Mario Pugliese

Personal information
- Date of birth: 26 March 1996 (age 29)
- Place of birth: San Giorgio a Cremano, Italy
- Height: 1.74 m (5 ft 8+1⁄2 in)
- Position(s): Midfielder

Team information
- Current team: Arona

Youth career
- 2011–2013: Atalanta

Senior career*
- Years: Team / Apps / (Gls)
- 2013–2019: Atalanta / 0 / (0)
- 2015: → Carpi (loan) / 2 / (0)
- 2015–2016: → Arezzo (loan) / 15 / (0)
- 2016–2017: → Pro Piacenza (loan) / 29 / (3)
- 2017–2018: → Pro Vercelli (loan) / 7 / (0)
- 2018–2019: → Carrarese (loan) / 14 / (0)
- 2019: → Cavese (loan) / 6 / (2)
- 2019–2021: Vibonese / 42 / (4)
- 2021: Novara / 4 / (0)
- 2021–2022: Casale / 9 / (1)
- 2022–: Arona / 0 / (0)

International career
- 2011–2012: Italy U16 / 12 / (0)
- 2012–2013: Italy U17 / 25 / (2)
- 2013–2014: Italy U18 / 6 / (3)
- 2014–2015: Italy U19 / 12 / (0)

= Mario Pugliese =

Italian footballer (born 1996)

Mario Pugliese (born 26 March 1996) is an Italian footballer who plays as a central midfielder or right winger for the six-tier Promozione club Arona.

==Club career==
Born in San Giorgio a Cremano, Pugliese began his career on Atalanta's youth categories, and was promoted to main squad for 2013–14 season, receiving the no. 96 jersey.
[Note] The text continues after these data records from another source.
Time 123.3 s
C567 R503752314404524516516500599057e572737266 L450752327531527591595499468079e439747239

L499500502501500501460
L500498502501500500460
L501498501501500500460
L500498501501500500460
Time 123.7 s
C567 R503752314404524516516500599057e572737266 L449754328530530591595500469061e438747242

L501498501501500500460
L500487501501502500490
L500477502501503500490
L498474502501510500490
On 4 December 2013 Pugliese made his professional debut, starting in a 2-0 home win over Sassuolo, for the campaign's Coppa Italia.

On 29 January 2015 Pugliese was loaned out to Serie B side Carpi, where he would make 2 appearances for the Biancorossi in their title winning season.

On 25 August 2015 Pugliese was loaned out to Lega Pro side Arezzo.

On 5 August 2016 Atalanta loaned out Pugliese to Pro Piacenza to play in the 2016-17 Lega Pro.

On 6 July 2017 Pugliese was loaned out to Serie B side Pro Vercelli.

On 31 January 2019 he joined Cavese on loan.

On 6 August 2019 he signed a 1-year contract with Vibonese.

==International career==
With the U-17 Italian national he played the European Championship where Italy placed 2nd, he also play the world cup u-17 in UAE.